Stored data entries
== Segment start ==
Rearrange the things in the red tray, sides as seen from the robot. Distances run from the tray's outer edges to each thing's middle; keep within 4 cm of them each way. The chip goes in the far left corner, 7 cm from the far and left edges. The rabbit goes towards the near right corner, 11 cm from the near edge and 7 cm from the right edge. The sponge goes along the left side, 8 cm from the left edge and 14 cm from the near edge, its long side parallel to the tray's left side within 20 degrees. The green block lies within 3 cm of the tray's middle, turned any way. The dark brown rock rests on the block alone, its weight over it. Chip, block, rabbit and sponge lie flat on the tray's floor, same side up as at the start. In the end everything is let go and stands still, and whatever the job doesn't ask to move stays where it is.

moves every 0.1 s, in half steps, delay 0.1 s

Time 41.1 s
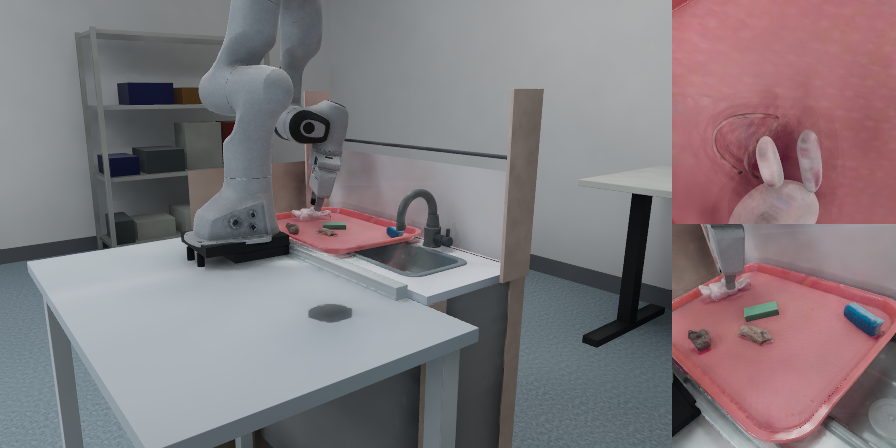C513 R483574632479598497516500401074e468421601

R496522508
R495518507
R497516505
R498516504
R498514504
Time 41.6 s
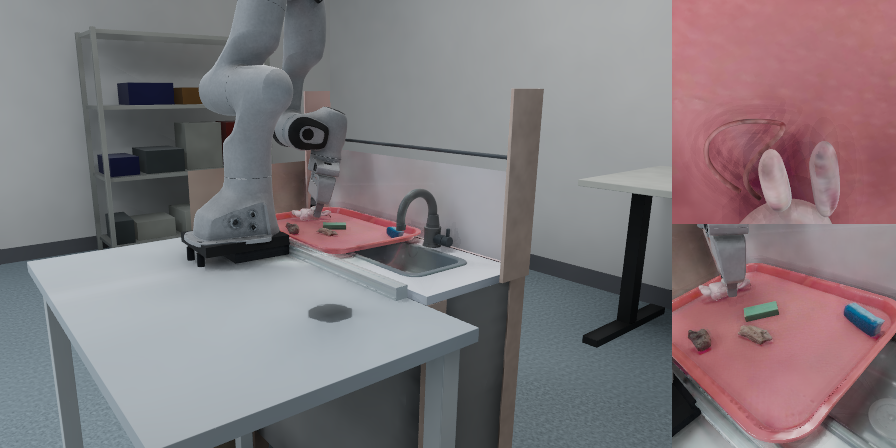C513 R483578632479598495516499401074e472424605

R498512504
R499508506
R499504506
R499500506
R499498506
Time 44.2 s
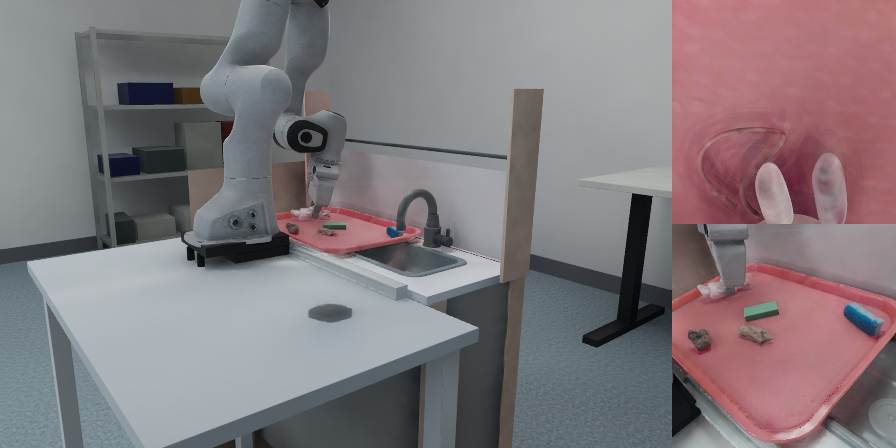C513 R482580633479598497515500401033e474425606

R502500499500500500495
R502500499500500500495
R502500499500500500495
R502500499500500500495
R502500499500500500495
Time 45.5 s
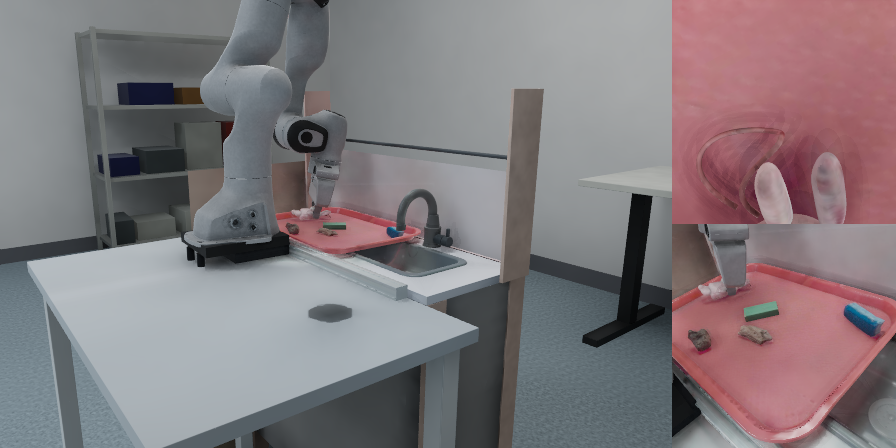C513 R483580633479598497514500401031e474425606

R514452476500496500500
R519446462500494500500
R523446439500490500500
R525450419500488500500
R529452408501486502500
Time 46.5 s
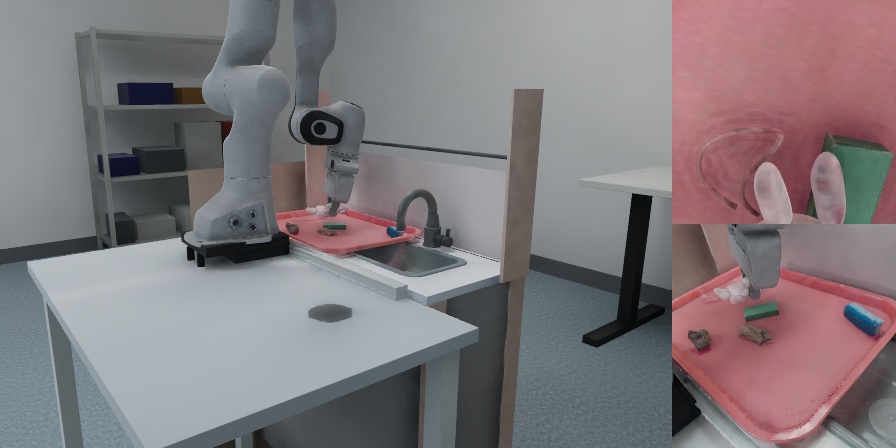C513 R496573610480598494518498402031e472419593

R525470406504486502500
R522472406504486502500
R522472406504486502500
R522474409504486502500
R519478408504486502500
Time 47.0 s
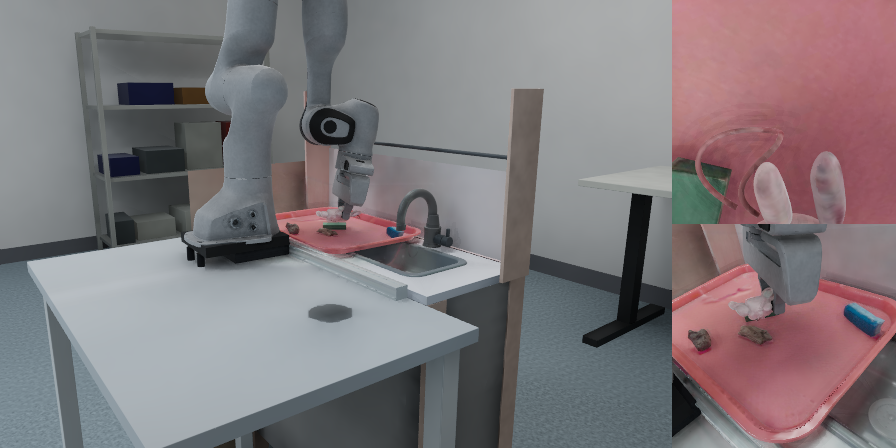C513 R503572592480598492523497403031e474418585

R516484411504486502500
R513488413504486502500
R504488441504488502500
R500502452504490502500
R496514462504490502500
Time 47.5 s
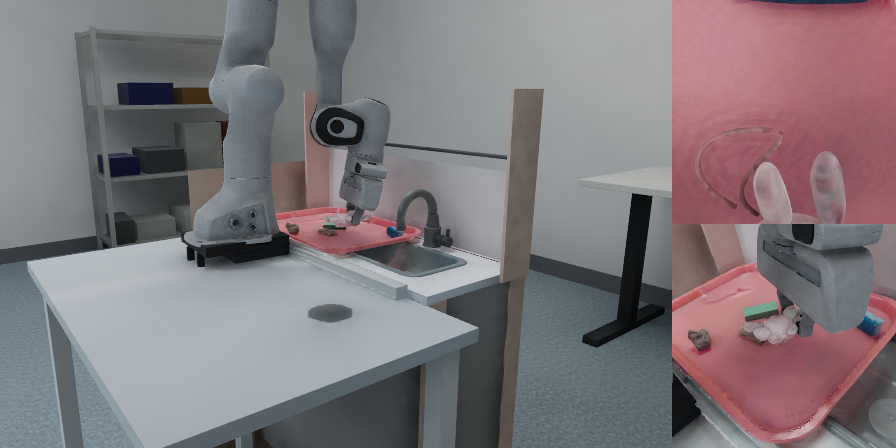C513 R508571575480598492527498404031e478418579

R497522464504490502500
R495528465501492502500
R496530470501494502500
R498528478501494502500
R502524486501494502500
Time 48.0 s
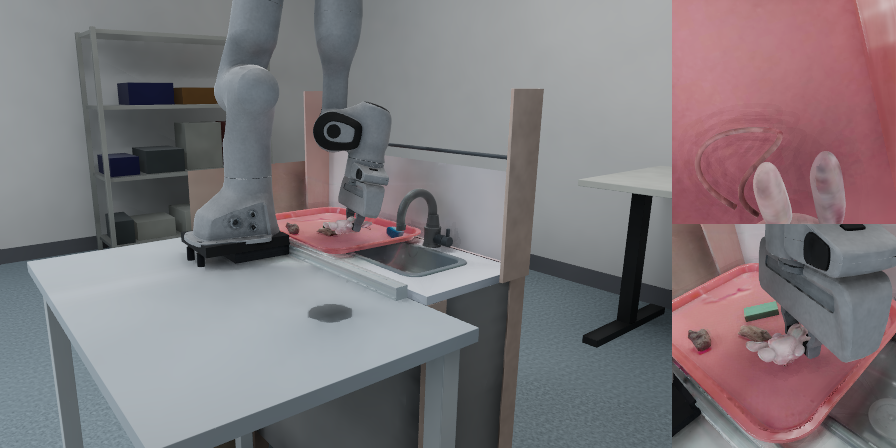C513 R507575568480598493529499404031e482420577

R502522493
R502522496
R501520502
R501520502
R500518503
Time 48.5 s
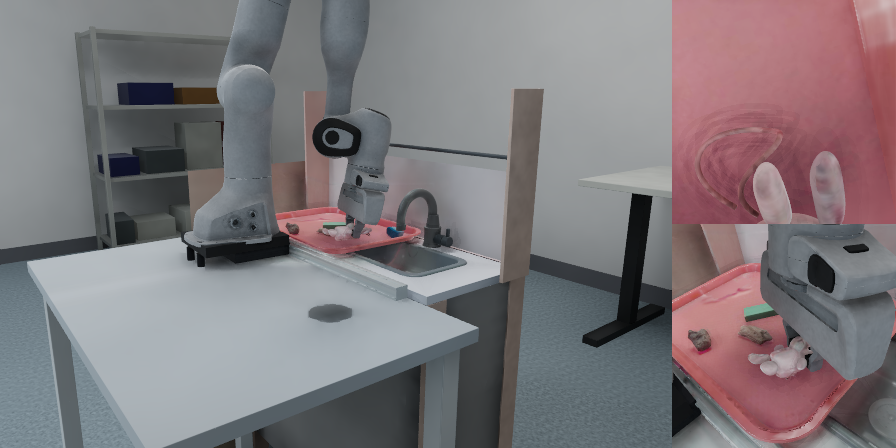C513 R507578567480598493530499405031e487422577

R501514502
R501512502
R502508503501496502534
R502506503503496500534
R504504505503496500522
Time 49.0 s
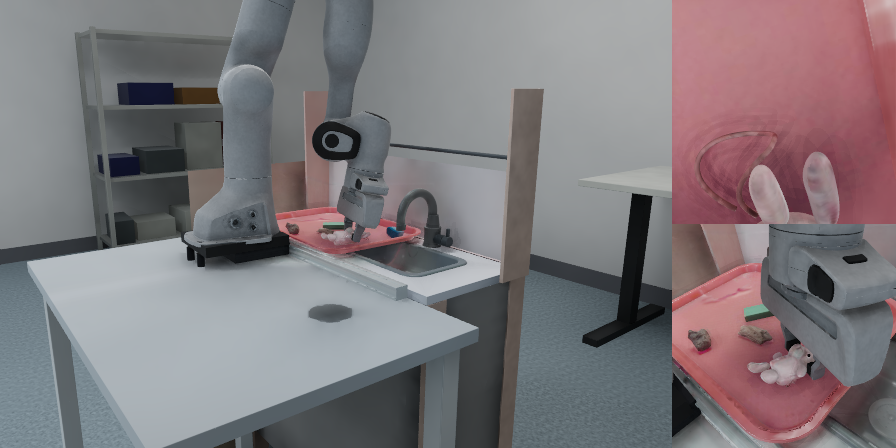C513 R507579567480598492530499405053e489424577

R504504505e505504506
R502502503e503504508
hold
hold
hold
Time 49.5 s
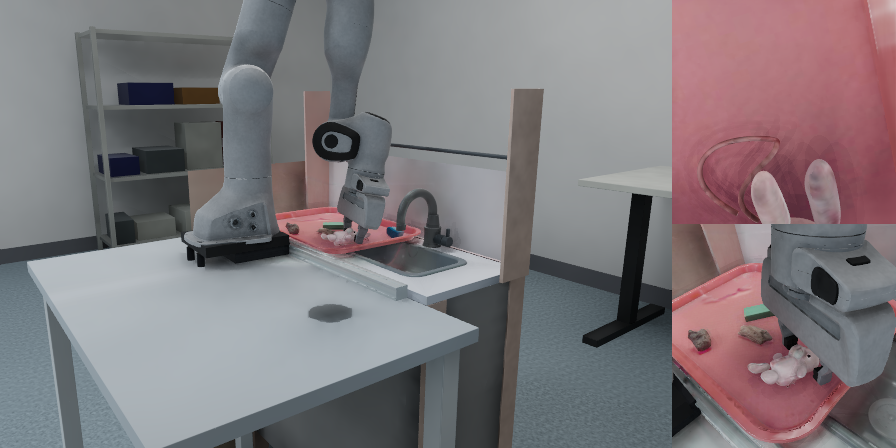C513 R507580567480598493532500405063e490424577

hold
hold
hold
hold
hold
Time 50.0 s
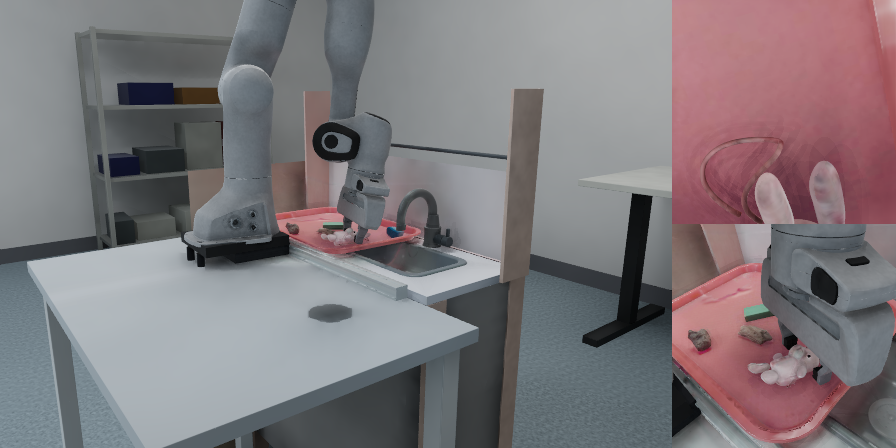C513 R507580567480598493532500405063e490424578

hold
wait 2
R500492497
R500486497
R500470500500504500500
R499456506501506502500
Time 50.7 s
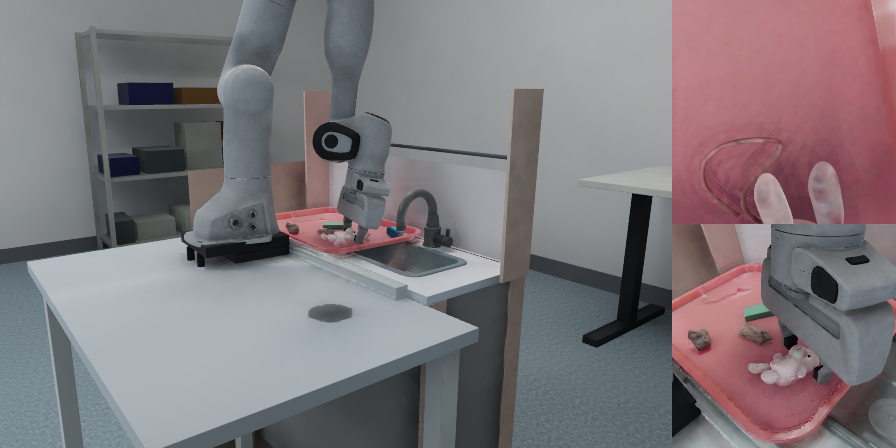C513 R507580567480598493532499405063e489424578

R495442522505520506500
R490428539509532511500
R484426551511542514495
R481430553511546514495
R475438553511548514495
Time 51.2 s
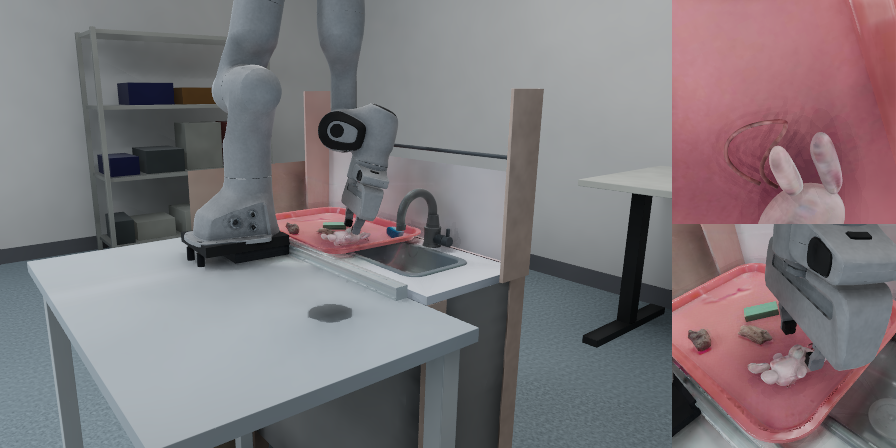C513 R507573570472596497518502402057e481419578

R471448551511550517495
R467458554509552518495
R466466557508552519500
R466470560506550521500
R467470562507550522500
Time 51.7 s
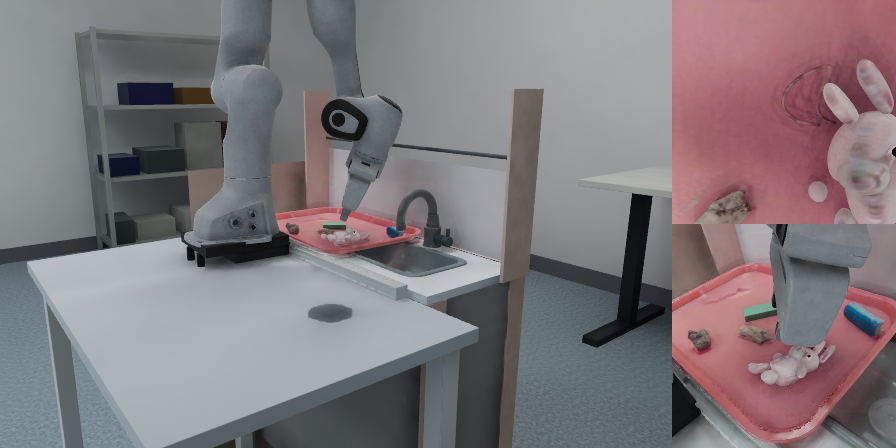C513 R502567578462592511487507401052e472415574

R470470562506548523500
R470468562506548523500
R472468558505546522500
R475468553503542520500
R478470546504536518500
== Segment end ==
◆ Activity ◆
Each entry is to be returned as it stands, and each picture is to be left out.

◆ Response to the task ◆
Rearrange the things in the red tray, sides as seen from the robot. Distances run from the tray's outer edges to each thing's middle; keep within 4 cm of them each way. The chip goes in the far left corner, 7 cm from the far and left edges. The rabbit goes towards the near right corner, 11 cm from the near edge and 7 cm from the right edge. The sponge goes along the left side, 8 cm from the left edge and 14 cm from the near edge, its long side parallel to the tray's left side within 20 degrees. The green block lies within 3 cm of the tray's middle, turned any way. The dark brown rock rests on the block alone, its weight over it. Chip, block, rabbit and sponge lie flat on the tray's floor, same side up as at the start. In the end everything is let go and stands still, and whatever the job doesn't ask to move stays where it is.

moves every 0.1 s, in half steps, delay 0.1 s

Time 41.1 s
C513 R483574632479598497516500401074e468421601

R496522508
R495518507
R497516505
R498516504
R498514504
Time 41.6 s
C513 R483578632479598495516499401074e472424605

R498512504
R499508506
R499504506
R499500506
R499498506
Time 44.2 s
C513 R482580633479598497515500401033e474425606

R502500499500500500495
R502500499500500500495
R502500499500500500495
R502500499500500500495
R502500499500500500495
Time 45.5 s
C513 R483580633479598497514500401031e474425606

R514452476500496500500
R519446462500494500500
R523446439500490500500
R525450419500488500500
R529452408501486502500
Time 46.5 s
C513 R496573610480598494518498402031e472419593

R525470406504486502500
R522472406504486502500
R522472406504486502500
R522474409504486502500
R519478408504486502500
Time 47.0 s
C513 R503572592480598492523497403031e474418585

R516484411504486502500
R513488413504486502500
R504488441504488502500
R500502452504490502500
R496514462504490502500
Time 47.5 s
C513 R508571575480598492527498404031e478418579

R497522464504490502500
R495528465501492502500
R496530470501494502500
R498528478501494502500
R502524486501494502500
Time 48.0 s
C513 R507575568480598493529499404031e482420577

R502522493
R502522496
R501520502
R501520502
R500518503
Time 48.5 s
C513 R507578567480598493530499405031e487422577

R501514502
R501512502
R502508503501496502534
R502506503503496500534
R504504505503496500522
Time 49.0 s
C513 R507579567480598492530499405053e489424577

R504504505e505504506
R502502503e503504508
hold
hold
hold
Time 49.5 s
C513 R507580567480598493532500405063e490424577

hold
hold
hold
hold
hold
Time 50.0 s
C513 R507580567480598493532500405063e490424578

hold
wait 2
R500492497
R500486497
R500470500500504500500
R499456506501506502500
Time 50.7 s
C513 R507580567480598493532499405063e489424578

R495442522505520506500
R490428539509532511500
R484426551511542514495
R481430553511546514495
R475438553511548514495
Time 51.2 s
C513 R507573570472596497518502402057e481419578

R471448551511550517495
R467458554509552518495
R466466557508552519500
R466470560506550521500
R467470562507550522500
Time 51.7 s
C513 R502567578462592511487507401052e472415574

R470470562506548523500
R470468562506548523500
R472468558505546522500
R475468553503542520500
R478470546504536518500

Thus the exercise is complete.